# Enigmatic Code

Programming Enigma Puzzles

## Enigma 1649: Draw conclusions

From New Scientist #2815, 4th June 2011 [link]

Joe was asked to arrange a lottery for a local charity. He made a pack of cards with one of just two numbers on each card. One could select to draw any number of cards from the pack. Prizes were awarded according to the total of the numbers on the cards drawn.

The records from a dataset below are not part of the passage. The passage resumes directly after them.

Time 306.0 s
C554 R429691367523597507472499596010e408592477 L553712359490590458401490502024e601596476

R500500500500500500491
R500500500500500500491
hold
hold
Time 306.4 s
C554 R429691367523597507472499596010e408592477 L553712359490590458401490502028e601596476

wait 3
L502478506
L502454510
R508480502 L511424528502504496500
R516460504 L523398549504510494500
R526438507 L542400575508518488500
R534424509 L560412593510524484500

Checking numbers which could be allocated prizes, Joe found that below 60 some totals were not achievable, some could be achieved in one way and some in more ways. The total of 59 could only be achieved in one way, but all higher totals could be achieved in more than one way, that is, if Joe had provided enough cards.

What were the two numbers on the cards?

[enigma1649]

### One response to “Enigma 1649: Draw conclusions”

1. Jim Randell 5 December 2011 at 5:33 pm

The following Python code runs in 72ms.

```from enigma import irange

def check(a, b):
# check combinations below 120
N = 120
c = [0] * N
for n in irange(0, int(N / a)):
for m in irange(0, int((N - a*n) / b)):
s = a * n + b * m
if not(s < N): continue
c[s] += 1
if not(c[59] == 1): return
if c[:60].count(0) < 2: return
if len([x for x in c[:60] if x > 1]) < 2: return
if len([x for x in c[60:] if x > 1]) < N - 60: return
print(a, b, c[:60], c[60:])

# OK, let's assume a < b
for b in irange(3, 59):
for a in irange(2, b - 1):
check(a, b)
```

Solution: The two numbers on the cards are 4 and 9.